ETCD数据库源码分析——etcdserver bootstrap初始化存储

在这里插入图片描述
etcdserver.NewServer函数第一步就是调用bootstrap函数(定义在server/etcdserver/bootstrap.go文件中),其输入参数是config.ServerConfig,输出参数是bootstrappedServer,其主要作用是对存储Storage、集群信息Cluster和一致性模块信息Raft进行初始化和恢复。etcd 3.6.0和之前版本不同是将需要恢复的模块都集中到bootstrappedServer结构体中,以简化代码逻辑。

bootstrapSnapshot

func bootstrap(cfg config.ServerConfig) (b *bootstrappedServer, err error) {
    // 每个etcd节点都会将其数据保存到"节点名称.etcd/member"目录下。这里会先检测该目录是否存在,如果不存在就创建该目录
	if terr := fileutil.TouchDirAll(cfg.Logger, cfg.DataDir); terr != nil { return nil, fmt.Errorf("cannot access data directory: %v", terr) }
	if terr := fileutil.TouchDirAll(cfg.Logger, cfg.MemberDir()); terr != nil { return nil, fmt.Errorf("cannot access member directory: %v", terr) }
	// 删除tmp快照,创建snapshotter
	ss := bootstrapSnapshot(cfg)

bootstrapSnapshot函数最主要的功能就是创建snapshotter。这里解释一下什么是snapshotter?随着节点的运行,会处理客户端和集群中其他节点发来的大量请求,相应的WAL日志会不断增加,会产生大量的WAL日志文件。当节点宕机之后,如果要恢复其状态,则需要从头读取全部的WAL日志文件,这样显然是不可能的。etcd为此会定期创建快照并将其保存到本地磁盘中(和redis的持久化RDB内存快照原理一致),在恢复节点状态时会先加载快照文件,使用该快照数据将节点恢复到对应的状态,之后从快照数据之后的相应位置开始读取WAL日志文件,最终将节点恢复到正确的状态。etcd将快照功能独立到snap模块中,snapshotter就是snapshot模块的核心结构体,这里首先初始化该结构体,从恢复逻辑上来看是正常的。
在这里插入图片描述
bootstrapSnapshot函数首先判定数据目录下有snap目录,然后删除带有tmp前缀的快照文件,最终调用snap包中的New函数初始化snapshotter实例。

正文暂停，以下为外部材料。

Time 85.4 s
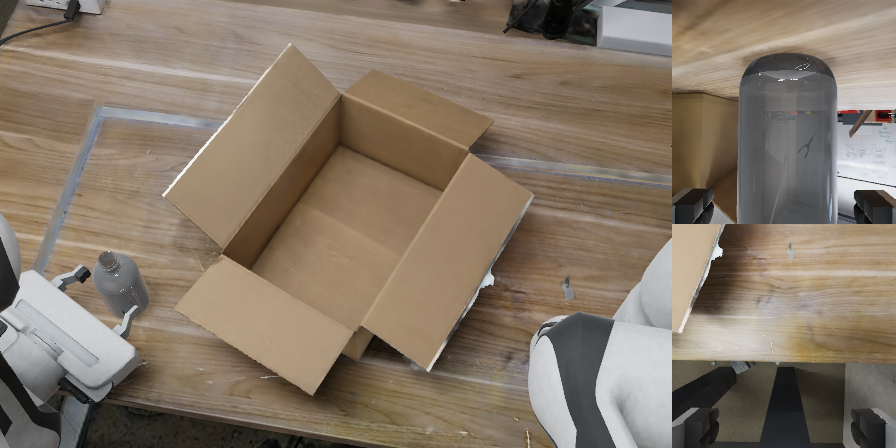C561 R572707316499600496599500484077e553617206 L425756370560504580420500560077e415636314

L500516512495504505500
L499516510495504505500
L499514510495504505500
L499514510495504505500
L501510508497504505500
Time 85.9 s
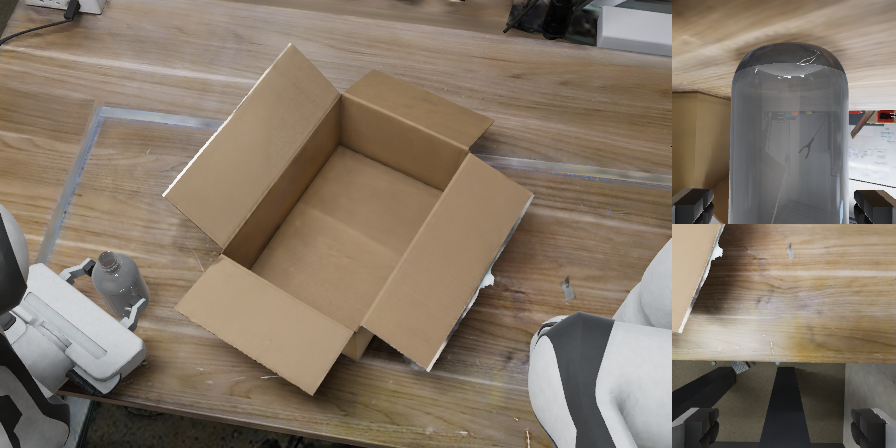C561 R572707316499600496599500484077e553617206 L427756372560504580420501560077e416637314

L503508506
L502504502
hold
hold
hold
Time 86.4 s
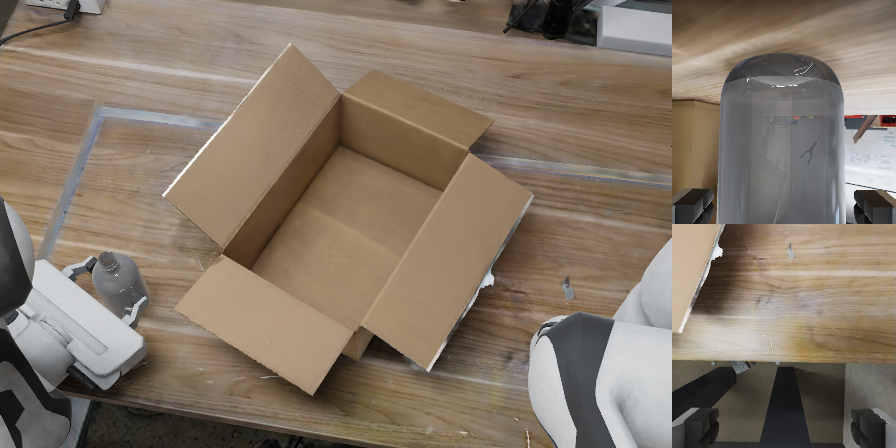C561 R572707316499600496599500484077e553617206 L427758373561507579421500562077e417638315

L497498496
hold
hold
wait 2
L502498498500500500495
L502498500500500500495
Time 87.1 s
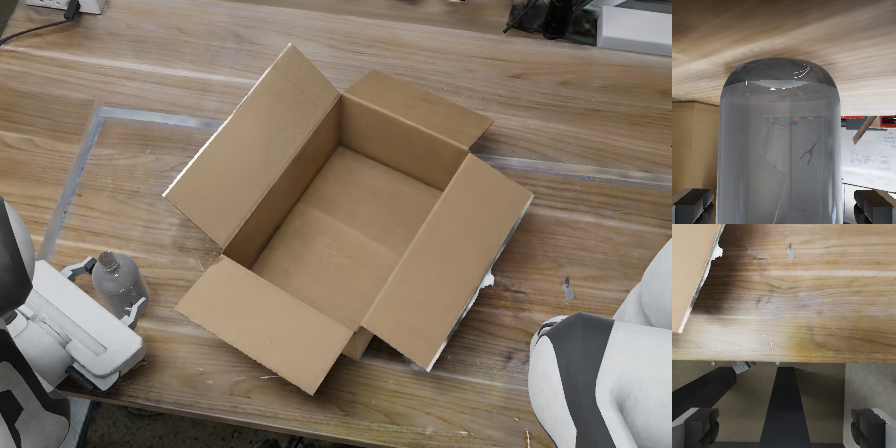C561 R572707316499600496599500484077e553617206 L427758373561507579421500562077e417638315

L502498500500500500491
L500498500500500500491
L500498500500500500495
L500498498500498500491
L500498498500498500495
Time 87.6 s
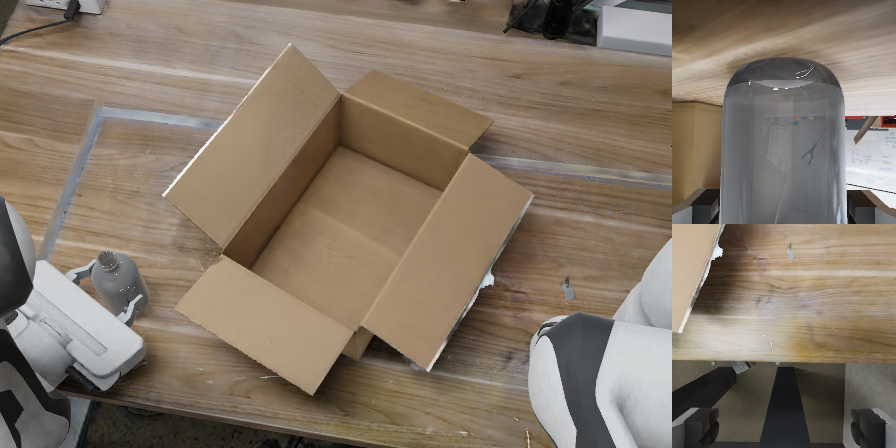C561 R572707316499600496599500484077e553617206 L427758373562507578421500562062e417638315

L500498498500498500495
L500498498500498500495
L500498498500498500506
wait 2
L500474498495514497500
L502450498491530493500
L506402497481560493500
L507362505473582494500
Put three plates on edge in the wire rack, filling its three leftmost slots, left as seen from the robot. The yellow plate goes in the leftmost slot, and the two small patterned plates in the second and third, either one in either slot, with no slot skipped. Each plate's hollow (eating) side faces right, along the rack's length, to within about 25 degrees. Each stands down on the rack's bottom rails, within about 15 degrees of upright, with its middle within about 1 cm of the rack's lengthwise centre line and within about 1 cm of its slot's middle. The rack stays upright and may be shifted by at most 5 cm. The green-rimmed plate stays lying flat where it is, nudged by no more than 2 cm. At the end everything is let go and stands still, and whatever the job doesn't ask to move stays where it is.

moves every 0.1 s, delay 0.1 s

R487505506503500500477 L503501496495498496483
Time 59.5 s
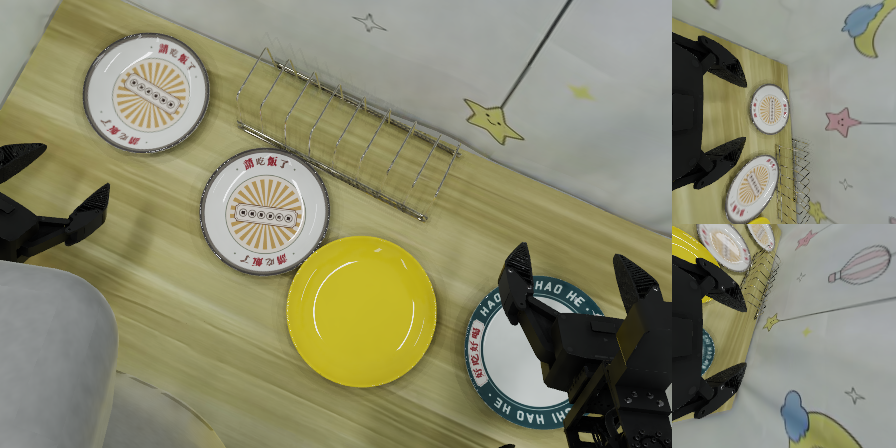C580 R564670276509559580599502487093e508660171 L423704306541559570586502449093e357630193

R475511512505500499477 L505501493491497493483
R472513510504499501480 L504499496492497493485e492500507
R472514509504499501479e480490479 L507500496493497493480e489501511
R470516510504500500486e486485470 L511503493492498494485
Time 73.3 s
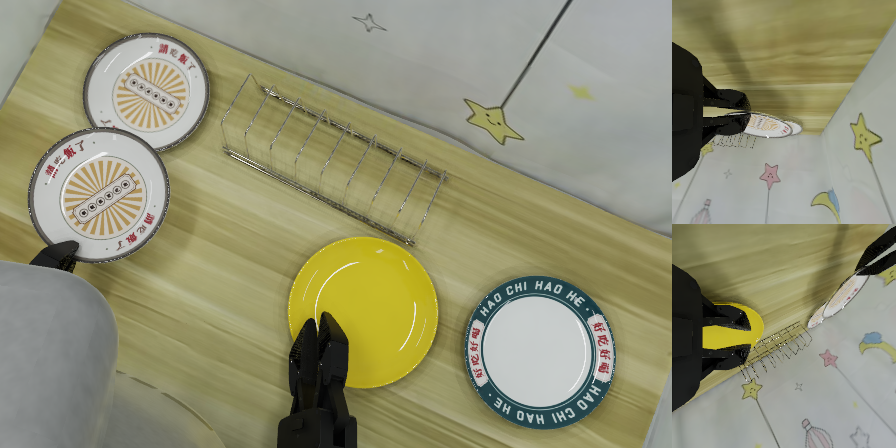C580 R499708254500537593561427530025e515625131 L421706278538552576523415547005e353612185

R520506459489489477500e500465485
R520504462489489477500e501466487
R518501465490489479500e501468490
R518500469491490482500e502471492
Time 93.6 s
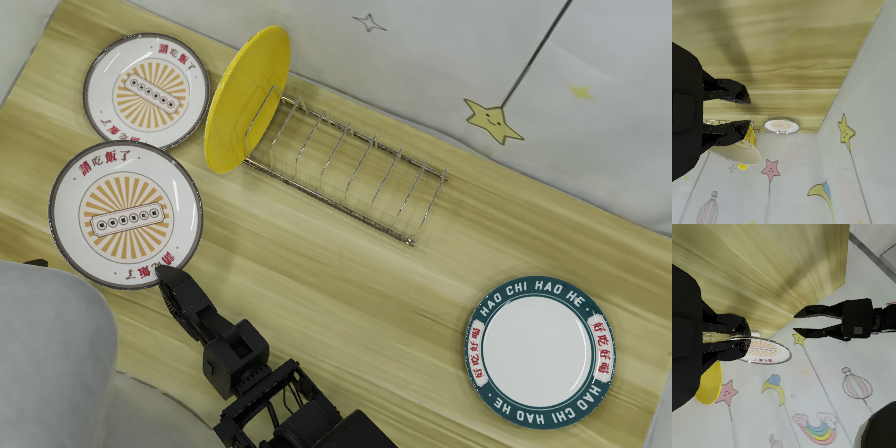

func bootstrapSnapshot(cfg config.ServerConfig) *snap.Snapshotter {
	if err := fileutil.TouchDirAll(cfg.Logger, cfg.SnapDir()); err != nil { cfg.Logger.Fatal("failed to create snapshot directory",zap.String("path", cfg.SnapDir()),zap.Error(err), ) }
	if err := fileutil.RemoveMatchFile(cfg.Logger, cfg.SnapDir(), func(fileName string) bool { return strings.HasPrefix(fileName, "tmp") }); err != nil {
		cfg.Logger.Error("failed to remove temp file(s) in snapshot directory",zap.String("path", cfg.SnapDir()),zap.Error(err),)
	}
	return snap.New(cfg.Logger, cfg.SnapDir()) // 创建snaoshotter实例,用来读写snap目录下的快照文件
}

根据配置创建RoundTripper实例,RoundTripper主要负责实现网络请求等功能。

	prt, err := rafthttp.NewRoundTripper(cfg.PeerTLSInfo, cfg.PeerDialTimeout())
	if err != nil { return nil, err }

bootstrapBackend

创建v2版本存储和检测wal目录下是否存在WAL日志文件、snaoshotter实例都要作为bootstrapBackend函数的形参。

	haveWAL := wal.Exist(cfg.WALDir()) // 检测wal目录下是否存在WAL日志文件
	st := v2store.New(StoreClusterPrefix, StoreKeysPrefix) // 创建v2版本存储,这里指定了StoreClusterPrefix和StoreKeysPrefix两个只读目录,这两个常量值分别是"/0"和"/1"
	backend, err := bootstrapBackend(cfg, haveWAL, st, ss)
	if err != nil { return nil, err }

首先我们需要知道这里的需要初始化的Backend其实就是Backend接口的实例,根据v3版本存储的设计,其底层的存储是可以切换的。因此这里我们就是需要初始化Backend,恢复存储。因此bootstrapBackend首先就是先判断是否存在v3存储的数据库文件。然后就是最重要的环节先加载快照文件,使用该快照数据将节点存储恢复到快照状态,这就是recoverSnapshot函数所作的事情;如果没有wal也就不需要恢复了,也就是该节点是新建立的。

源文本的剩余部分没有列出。